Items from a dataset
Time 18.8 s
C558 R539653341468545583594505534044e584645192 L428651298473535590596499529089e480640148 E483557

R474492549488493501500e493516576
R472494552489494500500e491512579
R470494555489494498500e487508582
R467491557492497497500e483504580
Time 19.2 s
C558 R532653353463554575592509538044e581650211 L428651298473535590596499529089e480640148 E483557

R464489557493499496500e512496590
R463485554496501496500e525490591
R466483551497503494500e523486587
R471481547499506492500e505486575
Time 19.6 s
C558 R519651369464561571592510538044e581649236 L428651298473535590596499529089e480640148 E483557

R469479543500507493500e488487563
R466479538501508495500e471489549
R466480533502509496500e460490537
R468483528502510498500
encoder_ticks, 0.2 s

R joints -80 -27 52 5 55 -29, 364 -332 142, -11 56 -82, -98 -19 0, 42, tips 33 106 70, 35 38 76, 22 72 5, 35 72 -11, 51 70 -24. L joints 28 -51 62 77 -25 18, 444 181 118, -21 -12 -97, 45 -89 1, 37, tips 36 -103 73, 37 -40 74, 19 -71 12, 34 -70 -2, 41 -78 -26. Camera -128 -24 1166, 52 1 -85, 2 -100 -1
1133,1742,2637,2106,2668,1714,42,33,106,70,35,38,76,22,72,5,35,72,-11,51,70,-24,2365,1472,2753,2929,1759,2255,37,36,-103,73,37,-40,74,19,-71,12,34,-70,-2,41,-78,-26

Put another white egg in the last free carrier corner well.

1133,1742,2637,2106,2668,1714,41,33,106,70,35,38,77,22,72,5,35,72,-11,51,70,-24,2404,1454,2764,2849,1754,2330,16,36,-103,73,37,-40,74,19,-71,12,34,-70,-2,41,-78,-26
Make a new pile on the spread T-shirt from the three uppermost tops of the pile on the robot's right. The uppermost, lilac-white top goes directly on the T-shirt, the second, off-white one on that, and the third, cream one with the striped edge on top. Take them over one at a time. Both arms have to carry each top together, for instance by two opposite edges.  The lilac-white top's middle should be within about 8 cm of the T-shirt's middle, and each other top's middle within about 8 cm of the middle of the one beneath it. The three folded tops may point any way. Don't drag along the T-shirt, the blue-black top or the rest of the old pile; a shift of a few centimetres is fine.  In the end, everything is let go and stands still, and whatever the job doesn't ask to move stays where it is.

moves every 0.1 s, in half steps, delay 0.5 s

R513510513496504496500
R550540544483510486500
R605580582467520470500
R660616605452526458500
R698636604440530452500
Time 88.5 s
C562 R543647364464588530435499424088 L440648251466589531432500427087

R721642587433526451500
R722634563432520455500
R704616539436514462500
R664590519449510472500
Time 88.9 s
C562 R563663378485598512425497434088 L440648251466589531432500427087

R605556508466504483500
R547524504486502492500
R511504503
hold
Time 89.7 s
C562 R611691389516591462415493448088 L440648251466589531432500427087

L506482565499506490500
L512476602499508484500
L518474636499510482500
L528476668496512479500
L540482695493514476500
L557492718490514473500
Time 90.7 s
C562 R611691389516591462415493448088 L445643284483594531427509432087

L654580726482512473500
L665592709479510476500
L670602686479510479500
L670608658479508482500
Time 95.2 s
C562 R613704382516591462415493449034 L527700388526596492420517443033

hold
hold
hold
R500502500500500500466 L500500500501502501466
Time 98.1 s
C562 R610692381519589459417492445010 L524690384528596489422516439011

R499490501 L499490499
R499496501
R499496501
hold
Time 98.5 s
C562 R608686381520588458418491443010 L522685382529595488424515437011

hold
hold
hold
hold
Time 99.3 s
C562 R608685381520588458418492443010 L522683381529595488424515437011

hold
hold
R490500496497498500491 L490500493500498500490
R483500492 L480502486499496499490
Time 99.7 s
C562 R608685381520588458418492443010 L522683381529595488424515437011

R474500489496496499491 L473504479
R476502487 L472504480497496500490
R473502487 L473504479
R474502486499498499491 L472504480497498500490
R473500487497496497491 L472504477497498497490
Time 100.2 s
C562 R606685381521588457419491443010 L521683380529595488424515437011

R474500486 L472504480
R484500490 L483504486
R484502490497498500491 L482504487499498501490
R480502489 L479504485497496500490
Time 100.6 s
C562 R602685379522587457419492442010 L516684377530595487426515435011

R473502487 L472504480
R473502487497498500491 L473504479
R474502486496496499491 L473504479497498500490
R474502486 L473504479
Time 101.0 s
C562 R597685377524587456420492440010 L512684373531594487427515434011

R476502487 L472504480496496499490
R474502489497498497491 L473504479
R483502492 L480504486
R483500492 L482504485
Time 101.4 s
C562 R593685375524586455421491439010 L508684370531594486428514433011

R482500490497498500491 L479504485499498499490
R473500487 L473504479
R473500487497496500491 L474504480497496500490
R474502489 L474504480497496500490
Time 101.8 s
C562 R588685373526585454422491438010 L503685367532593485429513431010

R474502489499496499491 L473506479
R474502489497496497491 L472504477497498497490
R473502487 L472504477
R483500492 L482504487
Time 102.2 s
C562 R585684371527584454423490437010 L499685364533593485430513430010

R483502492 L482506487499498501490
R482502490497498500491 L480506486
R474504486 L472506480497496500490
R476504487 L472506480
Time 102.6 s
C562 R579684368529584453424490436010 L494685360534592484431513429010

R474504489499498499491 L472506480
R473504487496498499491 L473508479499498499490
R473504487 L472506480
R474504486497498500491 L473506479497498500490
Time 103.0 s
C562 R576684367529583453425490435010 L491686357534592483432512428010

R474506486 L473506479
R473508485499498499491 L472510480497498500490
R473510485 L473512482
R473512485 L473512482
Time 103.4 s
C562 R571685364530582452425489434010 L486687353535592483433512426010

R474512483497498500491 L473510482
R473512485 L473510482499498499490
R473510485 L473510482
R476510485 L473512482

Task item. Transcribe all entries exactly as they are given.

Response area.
Time 18.8 s
C558 R539653341468545583594505534044e584645192 L428651298473535590596499529089e480640148 E483557

R474492549488493501500e493516576
R472494552489494500500e491512579
R470494555489494498500e487508582
R467491557492497497500e483504580
Time 19.2 s
C558 R532653353463554575592509538044e581650211 L428651298473535590596499529089e480640148 E483557

R464489557493499496500e512496590
R463485554496501496500e525490591
R466483551497503494500e523486587
R471481547499506492500e505486575
Time 19.6 s
C558 R519651369464561571592510538044e581649236 L428651298473535590596499529089e480640148 E483557

R469479543500507493500e488487563
R466479538501508495500e471489549
R466480533502509496500e460490537
R468483528502510498500
encoder_ticks, 0.2 s

R joints -80 -27 52 5 55 -29, 364 -332 142, -11 56 -82, -98 -19 0, 42, tips 33 106 70, 35 38 76, 22 72 5, 35 72 -11, 51 70 -24. L joints 28 -51 62 77 -25 18, 444 181 118, -21 -12 -97, 45 -89 1, 37, tips 36 -103 73, 37 -40 74, 19 -71 12, 34 -70 -2, 41 -78 -26. Camera -128 -24 1166, 52 1 -85, 2 -100 -1
1133,1742,2637,2106,2668,1714,42,33,106,70,35,38,76,22,72,5,35,72,-11,51,70,-24,2365,1472,2753,2929,1759,2255,37,36,-103,73,37,-40,74,19,-71,12,34,-70,-2,41,-78,-26

Put another white egg in the last free carrier corner well.

1133,1742,2637,2106,2668,1714,41,33,106,70,35,38,77,22,72,5,35,72,-11,51,70,-24,2404,1454,2764,2849,1754,2330,16,36,-103,73,37,-40,74,19,-71,12,34,-70,-2,41,-78,-26
Make a new pile on the spread T-shirt from the three uppermost tops of the pile on the robot's right. The uppermost, lilac-white top goes directly on the T-shirt, the second, off-white one on that, and the third, cream one with the striped edge on top. Take them over one at a time. Both arms have to carry each top together, for instance by two opposite edges.  The lilac-white top's middle should be within about 8 cm of the T-shirt's middle, and each other top's middle within about 8 cm of the middle of the one beneath it. The three folded tops may point any way. Don't drag along the T-shirt, the blue-black top or the rest of the old pile; a shift of a few centimetres is fine.  In the end, everything is let go and stands still, and whatever the job doesn't ask to move stays where it is.

moves every 0.1 s, in half steps, delay 0.5 s

R513510513496504496500
R550540544483510486500
R605580582467520470500
R660616605452526458500
R698636604440530452500
Time 88.5 s
C562 R543647364464588530435499424088 L440648251466589531432500427087

R721642587433526451500
R722634563432520455500
R704616539436514462500
R664590519449510472500
Time 88.9 s
C562 R563663378485598512425497434088 L440648251466589531432500427087

R605556508466504483500
R547524504486502492500
R511504503
hold
Time 89.7 s
C562 R611691389516591462415493448088 L440648251466589531432500427087

L506482565499506490500
L512476602499508484500
L518474636499510482500
L528476668496512479500
L540482695493514476500
L557492718490514473500
Time 90.7 s
C562 R611691389516591462415493448088 L445643284483594531427509432087

L654580726482512473500
L665592709479510476500
L670602686479510479500
L670608658479508482500
Time 95.2 s
C562 R613704382516591462415493449034 L527700388526596492420517443033

hold
hold
hold
R500502500500500500466 L500500500501502501466
Time 98.1 s
C562 R610692381519589459417492445010 L524690384528596489422516439011

R499490501 L499490499
R499496501
R499496501
hold
Time 98.5 s
C562 R608686381520588458418491443010 L522685382529595488424515437011

hold
hold
hold
hold
Time 99.3 s
C562 R608685381520588458418492443010 L522683381529595488424515437011

hold
hold
R490500496497498500491 L490500493500498500490
R483500492 L480502486499496499490
Time 99.7 s
C562 R608685381520588458418492443010 L522683381529595488424515437011

R474500489496496499491 L473504479
R476502487 L472504480497496500490
R473502487 L473504479
R474502486499498499491 L472504480497498500490
R473500487497496497491 L472504477497498497490
Time 100.2 s
C562 R606685381521588457419491443010 L521683380529595488424515437011

R474500486 L472504480
R484500490 L483504486
R484502490497498500491 L482504487499498501490
R480502489 L479504485497496500490
Time 100.6 s
C562 R602685379522587457419492442010 L516684377530595487426515435011

R473502487 L472504480
R473502487497498500491 L473504479
R474502486496496499491 L473504479497498500490
R474502486 L473504479
Time 101.0 s
C562 R597685377524587456420492440010 L512684373531594487427515434011

R476502487 L472504480496496499490
R474502489497498497491 L473504479
R483502492 L480504486
R483500492 L482504485
Time 101.4 s
C562 R593685375524586455421491439010 L508684370531594486428514433011

R482500490497498500491 L479504485499498499490
R473500487 L473504479
R473500487497496500491 L474504480497496500490
R474502489 L474504480497496500490
Time 101.8 s
C562 R588685373526585454422491438010 L503685367532593485429513431010

R474502489499496499491 L473506479
R474502489497496497491 L472504477497498497490
R473502487 L472504477
R483500492 L482504487
Time 102.2 s
C562 R585684371527584454423490437010 L499685364533593485430513430010

R483502492 L482506487499498501490
R482502490497498500491 L480506486
R474504486 L472506480497496500490
R476504487 L472506480
Time 102.6 s
C562 R579684368529584453424490436010 L494685360534592484431513429010

R474504489499498499491 L472506480
R473504487496498499491 L473508479499498499490
R473504487 L472506480
R474504486497498500491 L473506479497498500490
Time 103.0 s
C562 R576684367529583453425490435010 L491686357534592483432512428010

R474506486 L473506479
R473508485499498499491 L472510480497498500490
R473510485 L473512482
R473512485 L473512482
Time 103.4 s
C562 R571685364530582452425489434010 L486687353535592483433512426010

R474512483497498500491 L473510482
R473512485 L473510482499498499490
R473510485 L473510482
R476510485 L473512482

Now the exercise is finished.